Katharina Hagena - Le Goût des pépins de pomme

 Le titre est plaisant, suggestif. La couverture épatante, appétante : j’aime les planches botaniques, et celle-ci est particulièrement jolie : rameau fleuri, fruit (cox orange ? boskop ?), coupe transversale, coupe longitudinale, et les pépins, bien nets, dans leur loge étoilée, dans leurs loges jumelles, ou tout seuls sur la planche, graines modestes, sources de saveur, promesse de renaissance. J’ai cru un moment que l’éditeur était Phébus, il y a des couvertures de ce genre pour André Dhôtel me semble-t-il, mais non : c’est Anne Carrière, dont j’ai ainsi découvert  l’existence.

Dès la première page, les fruits du verger familial entrent en résonance étroite avec la vie des habitants. Les groseilles rouges sont devenues à tout jamais blanches à la mort d’Anna, on en fait une gelée de larmes. Et puis il y a le grand pommier au cœur du verger, qui a pu fleurir ou défleurir, ou porter brusquement une moisson de fruits, au fil des heurs et des malheurs de la famille. Iris est la dernière rejetonne d’une lignée de femmes : Bertha, la grand-mère récemment décédée, toujours plus égarée au fil du temps, et ses trois filles devenues ses « mères », Inga, Harriet et Christa, avec leurs drames et leurs tourments intimes. Restée seule dans un hors-temps de sa vie de bibliothécaire célibataire, Iris explore la maison désertée et ses aîtres, dont elle est l’héritière, sur les traces du passé familial et de son propre passé. C’est elle la narratrice, comme elle est aussi le témoin partiel des drames et des secrets de la famille, que son séjour dans la maison va lui permettre d’explorer, de retrouver, de racheter. Et puis il y a Max, dernier témoin de leur enfance et de leur adolescence, resté sur place par fidélité au bourg, à son « lac noir, [ses] forêts de bouleaux, [son] écluse et [ses] nuages au-dessus des pâturages gorgés de pluie ». Max, qui est avoué, et justement chargé de la succession de la famille, et qui voit sans cesse surgir au cœur de sa solitude Iris en ses très excentriques équipées hors de la maison - contrepoint sentimental et souvent humoristique à la gravité du propos, à la réflexion qu’il offre sur la mémoire et son absence, sur la transmission.
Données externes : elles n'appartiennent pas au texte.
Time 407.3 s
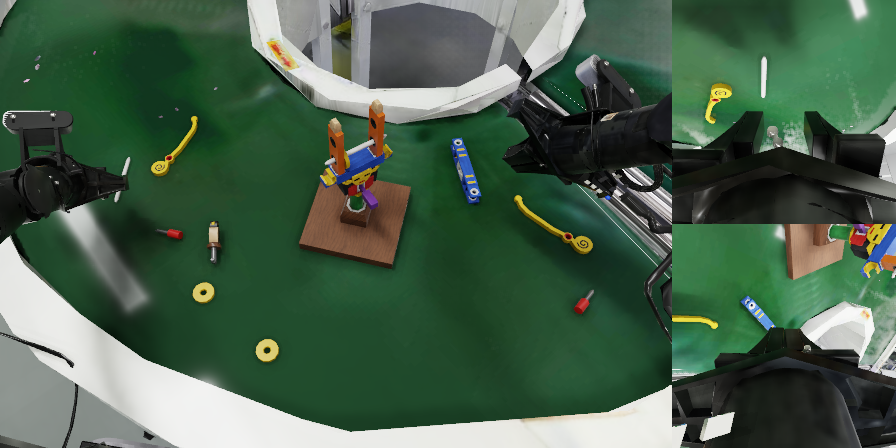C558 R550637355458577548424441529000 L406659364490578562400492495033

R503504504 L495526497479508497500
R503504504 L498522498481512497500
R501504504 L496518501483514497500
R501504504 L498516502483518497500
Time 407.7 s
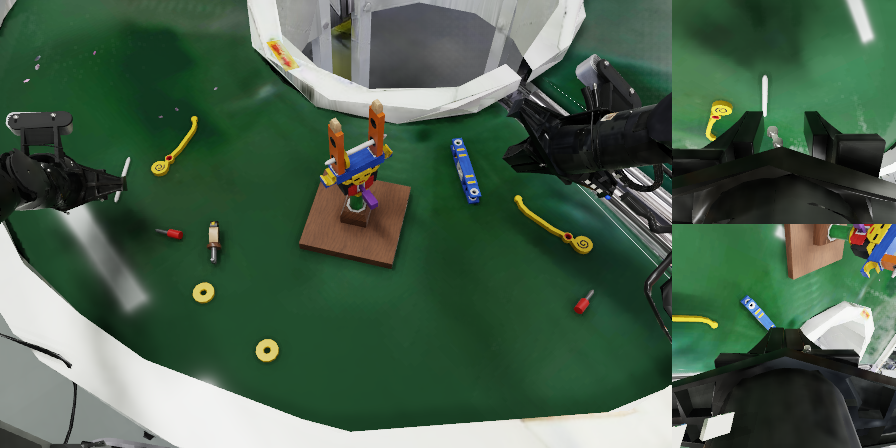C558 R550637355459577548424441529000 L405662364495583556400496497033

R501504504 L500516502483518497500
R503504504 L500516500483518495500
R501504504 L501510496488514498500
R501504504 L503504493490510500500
C’est un joli roman, une histoire sombre et sobre, teintée étrangement d’une aura de magie presque latino-américaine.

C’est Sylviane, à la librairie Martelle, qui me l’a conseillé comme livre à offrir. Après quoi, appâtée, je l’ai emprunté à Virginie, et je l’ai  lu. En cet automne fécond, si vous aimez les livres, les travaux du jardin, et les conserves et concoctions d’avant l’hiver, laissez-vous séduire et suivez Iris, ses robes du soir, sa bicyclette et ses fantômes sur ses chemins semés de pépins de pommes.